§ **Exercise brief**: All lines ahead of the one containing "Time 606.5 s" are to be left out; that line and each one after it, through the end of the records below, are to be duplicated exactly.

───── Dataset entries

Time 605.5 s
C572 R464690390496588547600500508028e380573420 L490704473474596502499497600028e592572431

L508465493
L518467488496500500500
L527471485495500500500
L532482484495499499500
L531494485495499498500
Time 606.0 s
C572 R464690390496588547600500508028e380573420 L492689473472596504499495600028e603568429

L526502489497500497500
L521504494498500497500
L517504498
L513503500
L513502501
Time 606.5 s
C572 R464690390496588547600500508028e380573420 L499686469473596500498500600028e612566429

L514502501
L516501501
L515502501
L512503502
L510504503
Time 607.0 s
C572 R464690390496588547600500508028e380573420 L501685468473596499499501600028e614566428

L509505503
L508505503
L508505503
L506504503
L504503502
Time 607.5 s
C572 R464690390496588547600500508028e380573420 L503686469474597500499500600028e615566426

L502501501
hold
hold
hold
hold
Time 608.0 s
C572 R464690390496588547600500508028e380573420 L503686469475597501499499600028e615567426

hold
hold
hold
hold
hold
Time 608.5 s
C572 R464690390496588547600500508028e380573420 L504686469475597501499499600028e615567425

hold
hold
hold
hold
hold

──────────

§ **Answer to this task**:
Time 606.5 s
C572 R464690390496588547600500508028e380573420 L499686469473596500498500600028e612566429

L514502501
L516501501
L515502501
L512503502
L510504503
Time 607.0 s
C572 R464690390496588547600500508028e380573420 L501685468473596499499501600028e614566428

L509505503
L508505503
L508505503
L506504503
L504503502
Time 607.5 s
C572 R464690390496588547600500508028e380573420 L503686469474597500499500600028e615566426

L502501501
hold
hold
hold
hold
Time 608.0 s
C572 R464690390496588547600500508028e380573420 L503686469475597501499499600028e615567426

hold
hold
hold
hold
hold
Time 608.5 s
C572 R464690390496588547600500508028e380573420 L504686469475597501499499600028e615567425

hold
hold
hold
hold
hold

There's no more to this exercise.